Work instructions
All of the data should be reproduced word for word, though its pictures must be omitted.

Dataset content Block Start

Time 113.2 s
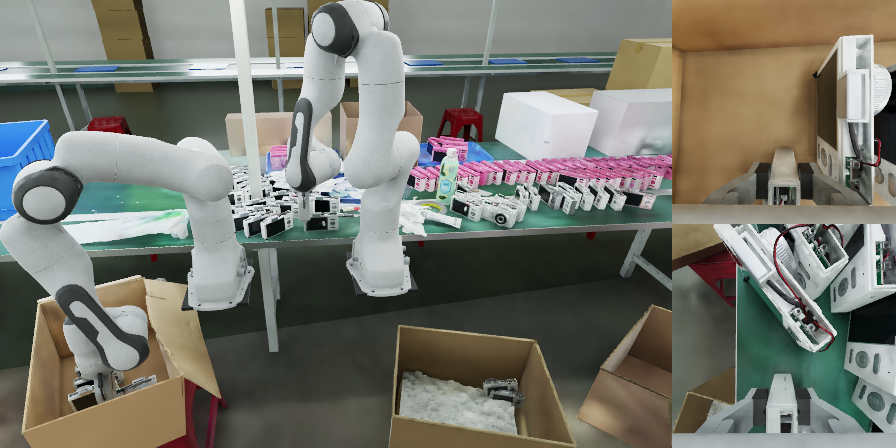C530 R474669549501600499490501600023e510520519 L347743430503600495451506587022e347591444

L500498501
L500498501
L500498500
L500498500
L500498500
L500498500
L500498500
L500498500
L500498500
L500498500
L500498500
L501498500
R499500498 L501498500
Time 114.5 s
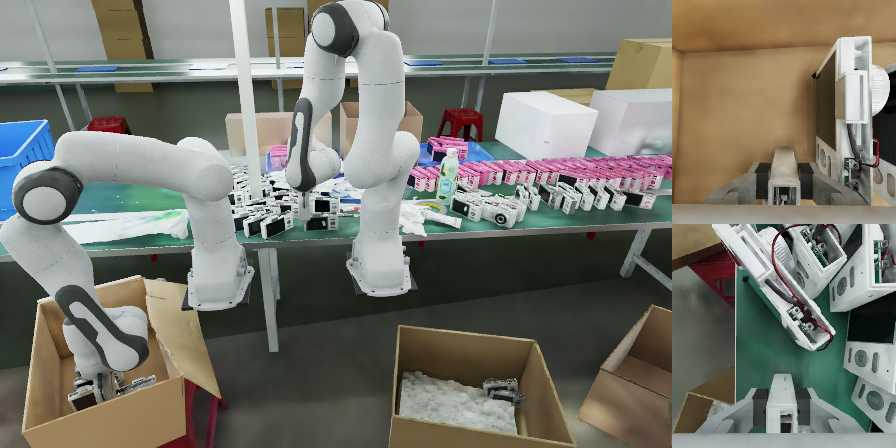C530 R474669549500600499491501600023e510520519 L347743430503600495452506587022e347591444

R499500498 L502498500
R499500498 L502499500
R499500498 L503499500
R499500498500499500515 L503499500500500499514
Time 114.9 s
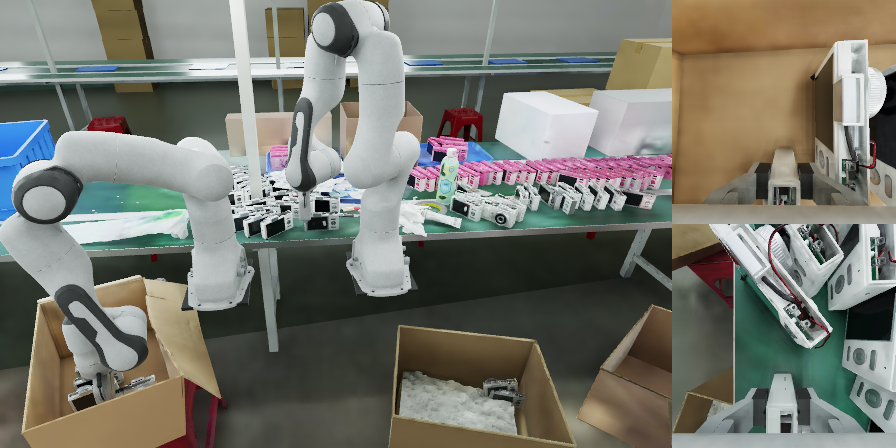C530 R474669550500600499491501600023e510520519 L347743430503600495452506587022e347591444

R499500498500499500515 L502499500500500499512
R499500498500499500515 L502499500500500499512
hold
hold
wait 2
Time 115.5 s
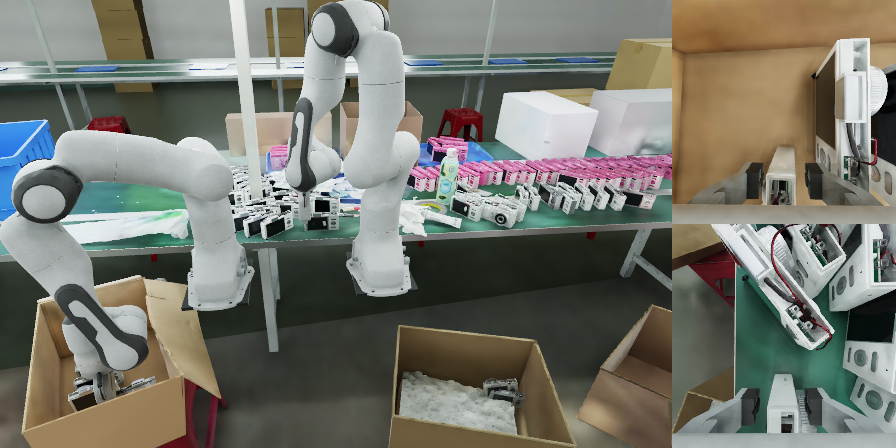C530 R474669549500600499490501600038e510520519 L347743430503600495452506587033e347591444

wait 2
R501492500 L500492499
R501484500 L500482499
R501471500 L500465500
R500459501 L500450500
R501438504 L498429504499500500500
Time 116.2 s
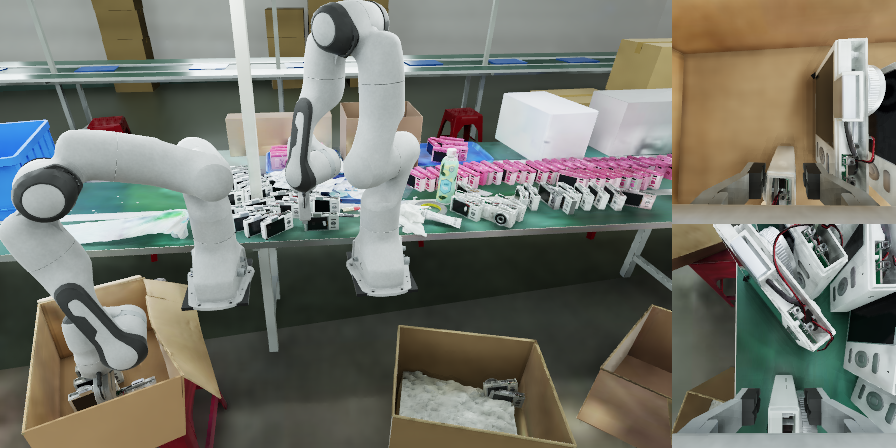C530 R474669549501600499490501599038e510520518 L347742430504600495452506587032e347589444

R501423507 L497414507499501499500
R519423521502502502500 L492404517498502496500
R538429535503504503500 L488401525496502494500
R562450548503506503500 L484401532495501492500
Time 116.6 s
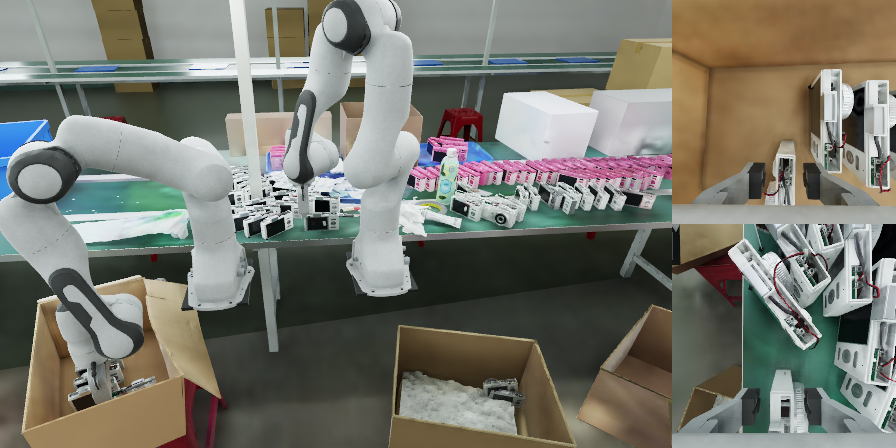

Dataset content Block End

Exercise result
Time 113.2 s
C530 R474669549501600499490501600023e510520519 L347743430503600495451506587022e347591444

L500498501
L500498501
L500498500
L500498500
L500498500
L500498500
L500498500
L500498500
L500498500
L500498500
L500498500
L501498500
R499500498 L501498500
Time 114.5 s
C530 R474669549500600499491501600023e510520519 L347743430503600495452506587022e347591444

R499500498 L502498500
R499500498 L502499500
R499500498 L503499500
R499500498500499500515 L503499500500500499514
Time 114.9 s
C530 R474669550500600499491501600023e510520519 L347743430503600495452506587022e347591444

R499500498500499500515 L502499500500500499512
R499500498500499500515 L502499500500500499512
hold
hold
wait 2
Time 115.5 s
C530 R474669549500600499490501600038e510520519 L347743430503600495452506587033e347591444

wait 2
R501492500 L500492499
R501484500 L500482499
R501471500 L500465500
R500459501 L500450500
R501438504 L498429504499500500500
Time 116.2 s
C530 R474669549501600499490501599038e510520518 L347742430504600495452506587032e347589444

R501423507 L497414507499501499500
R519423521502502502500 L492404517498502496500
R538429535503504503500 L488401525496502494500
R562450548503506503500 L484401532495501492500
Time 116.6 s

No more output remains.